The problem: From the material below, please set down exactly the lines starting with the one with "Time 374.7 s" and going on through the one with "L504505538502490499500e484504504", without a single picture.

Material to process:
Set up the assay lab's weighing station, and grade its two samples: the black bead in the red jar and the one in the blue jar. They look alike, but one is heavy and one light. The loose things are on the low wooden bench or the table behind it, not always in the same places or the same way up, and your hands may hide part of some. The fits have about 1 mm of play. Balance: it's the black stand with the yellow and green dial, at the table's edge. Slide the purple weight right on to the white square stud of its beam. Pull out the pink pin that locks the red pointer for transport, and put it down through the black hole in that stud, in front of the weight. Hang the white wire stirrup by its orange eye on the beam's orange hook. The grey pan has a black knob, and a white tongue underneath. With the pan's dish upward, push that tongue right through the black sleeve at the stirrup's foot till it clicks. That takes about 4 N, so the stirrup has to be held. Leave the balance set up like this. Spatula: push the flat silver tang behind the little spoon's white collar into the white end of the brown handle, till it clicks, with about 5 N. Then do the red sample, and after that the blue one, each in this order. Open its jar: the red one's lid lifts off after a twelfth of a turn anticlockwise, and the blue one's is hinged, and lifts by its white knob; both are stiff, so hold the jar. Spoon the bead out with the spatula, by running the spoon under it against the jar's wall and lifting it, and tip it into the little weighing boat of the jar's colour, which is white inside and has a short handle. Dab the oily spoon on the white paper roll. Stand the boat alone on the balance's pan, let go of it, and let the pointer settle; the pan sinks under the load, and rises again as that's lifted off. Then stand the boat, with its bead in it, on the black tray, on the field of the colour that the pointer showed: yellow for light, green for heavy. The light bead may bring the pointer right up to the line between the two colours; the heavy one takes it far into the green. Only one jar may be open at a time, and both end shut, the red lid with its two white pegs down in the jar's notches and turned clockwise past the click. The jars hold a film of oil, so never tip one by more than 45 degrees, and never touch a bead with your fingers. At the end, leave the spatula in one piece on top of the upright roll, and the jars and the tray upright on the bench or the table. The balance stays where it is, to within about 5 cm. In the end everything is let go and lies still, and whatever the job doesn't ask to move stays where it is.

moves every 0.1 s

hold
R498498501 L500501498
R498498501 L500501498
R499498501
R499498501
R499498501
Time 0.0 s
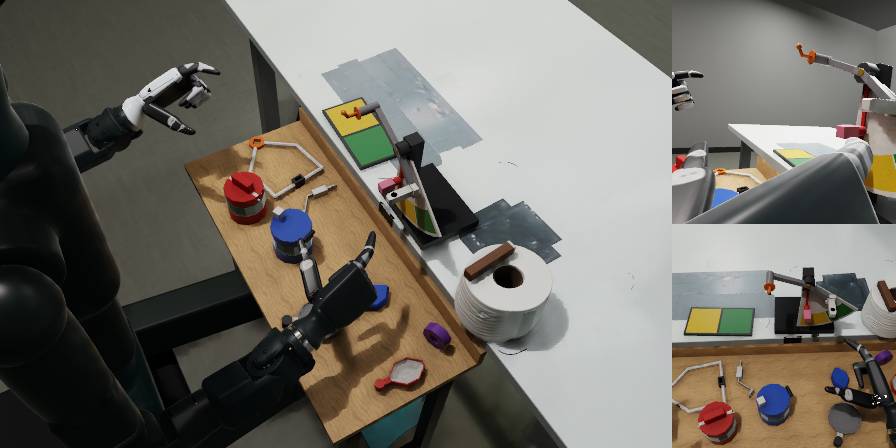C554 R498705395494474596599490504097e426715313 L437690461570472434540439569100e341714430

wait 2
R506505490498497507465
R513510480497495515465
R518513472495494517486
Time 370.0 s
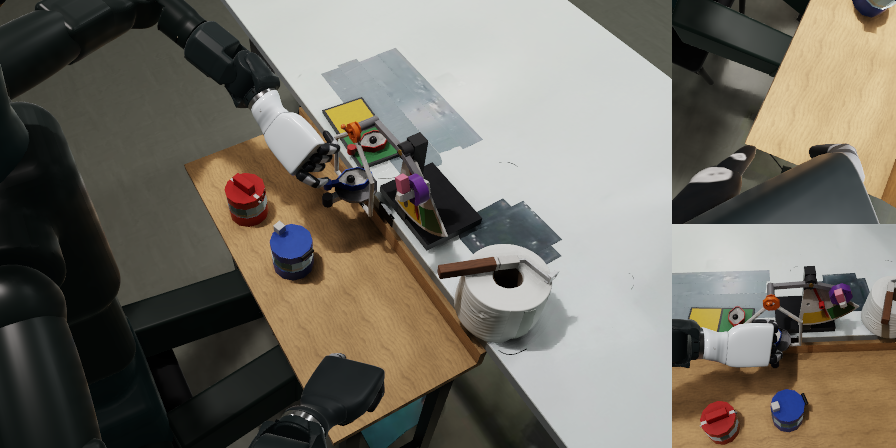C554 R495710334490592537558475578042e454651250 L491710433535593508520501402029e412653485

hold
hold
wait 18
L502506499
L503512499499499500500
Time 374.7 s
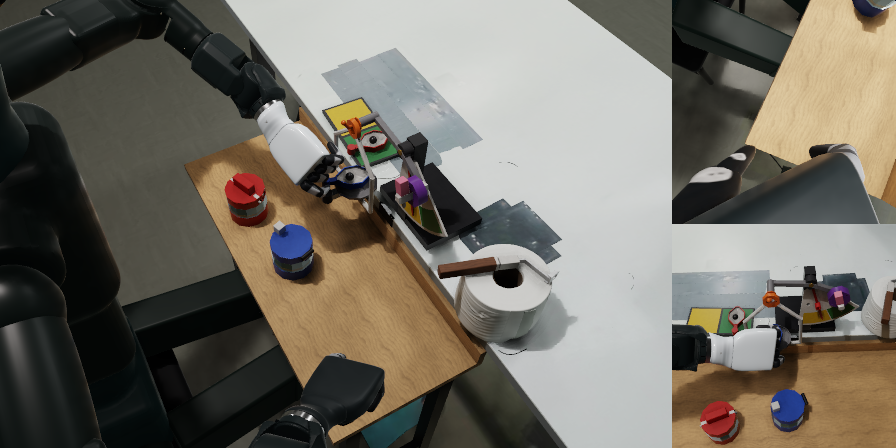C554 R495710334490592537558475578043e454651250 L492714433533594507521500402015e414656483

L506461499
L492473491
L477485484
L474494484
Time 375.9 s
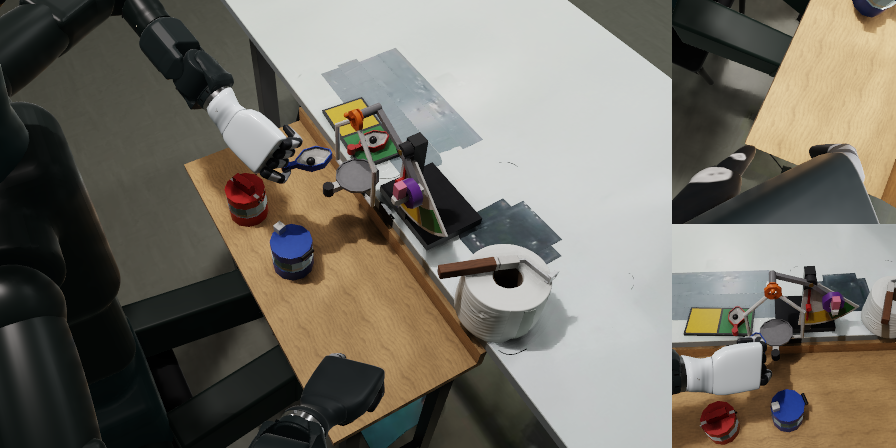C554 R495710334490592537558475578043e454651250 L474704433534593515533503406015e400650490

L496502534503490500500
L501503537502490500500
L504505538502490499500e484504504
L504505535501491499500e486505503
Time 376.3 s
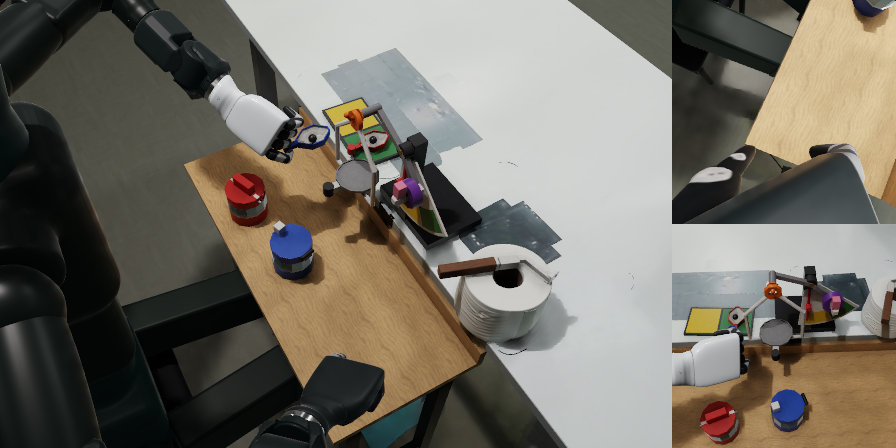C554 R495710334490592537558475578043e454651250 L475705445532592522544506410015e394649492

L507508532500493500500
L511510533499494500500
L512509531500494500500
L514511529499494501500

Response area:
Time 374.7 s
C554 R495710334490592537558475578043e454651250 L492714433533594507521500402015e414656483

L506461499
L492473491
L477485484
L474494484
Time 375.9 s
C554 R495710334490592537558475578043e454651250 L474704433534593515533503406015e400650490

L496502534503490500500
L501503537502490500500
L504505538502490499500e484504504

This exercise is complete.